Hospital Auxiliadora já havia sinalizado dificuldade de aquisição dos medicamentos em agosto de 2020
19/01/2021 09h21
Por: Deyvid Santos
TRÊS LAGOAS (MS) – O Ministério Público de Mato Grosso do Sul (MPMS) vai investigar o risco de colapso no estoque de medicamentos para entubação no Hospital Auxiliadora, em Três Lagoas.

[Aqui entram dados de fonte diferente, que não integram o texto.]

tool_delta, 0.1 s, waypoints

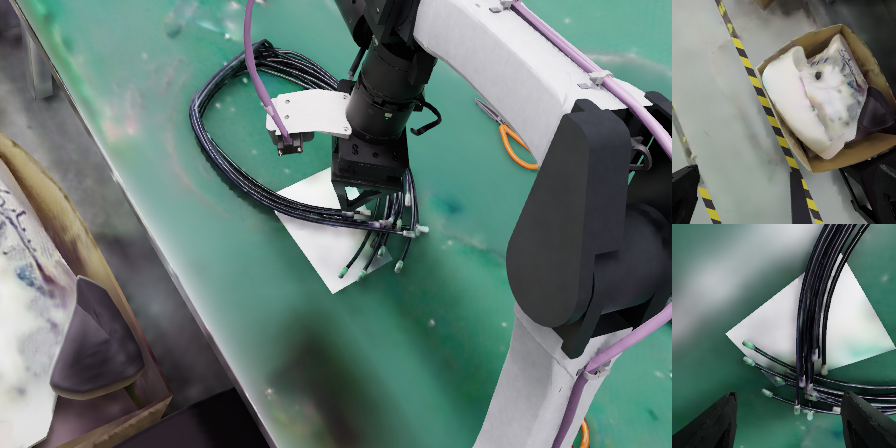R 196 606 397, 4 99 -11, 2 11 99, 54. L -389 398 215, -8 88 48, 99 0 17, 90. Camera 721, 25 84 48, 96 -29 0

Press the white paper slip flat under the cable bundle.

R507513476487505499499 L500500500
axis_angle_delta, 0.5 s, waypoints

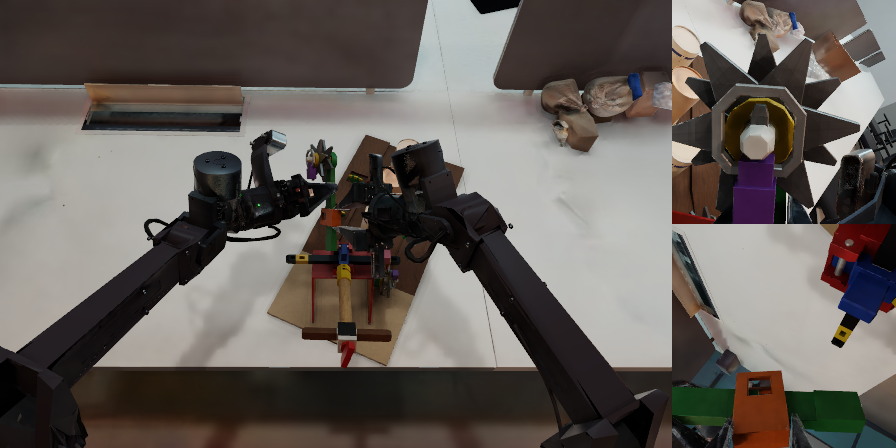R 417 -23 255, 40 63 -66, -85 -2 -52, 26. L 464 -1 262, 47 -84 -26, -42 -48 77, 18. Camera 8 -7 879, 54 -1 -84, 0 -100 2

O hospital, que é referência no combate à Covid-19 no município e em toda costa leste do estado, já havia sinalizado a dificuldade de aquisição medicamentos usados na analgesia e sedação de pacientes que precisavam ser entubados em agosto de 2020.
O MPMS publicou no Diário Oficial desta terça-feira (19) a abertura de um inquérito que irá averiguar, através da 4ª Promotoria de Justiça, os motivos que levaram o estoque a ficar em estado crítico. Em notas fiscais apresentadas das últimas aquisições, o hospital demonstrou o aumento no preço dos produtos, prejudicando ainda mais a obtenção.
Objetivo do inquérito é apurar o risco de colapso de estoques de materiais e medicamentos essenciais na assistência de pacientes com suspeita ou confirmação de COVID-19 em Três Lagoas, notadamente pela alta demanda do mercado nacional, atraso na logística de entrega e alta nos preços de medicamentos.
Os medicamentos com estoque mais críticos em Três Lagoas são Atracúrio, CISAtracúrio, Rocurônio e Propofol. Eles são utilizados na analgesia e sedação dos pacientes que precisam ser entubados.
No último boletim epidemiológico, divulgado pela Secretaria Municipal de Saúde ontem (18), sete pessoas estão internadas em leitos públicos de UTI (Unidades de Terapia Intensiva) no município devido à Covid-19. Outros quatro estão internados em leitos privados. O município atingiu a marca de 5.146 pessoas infectadas pelo novo coronavírus, 1.338 continuam como casos ativos.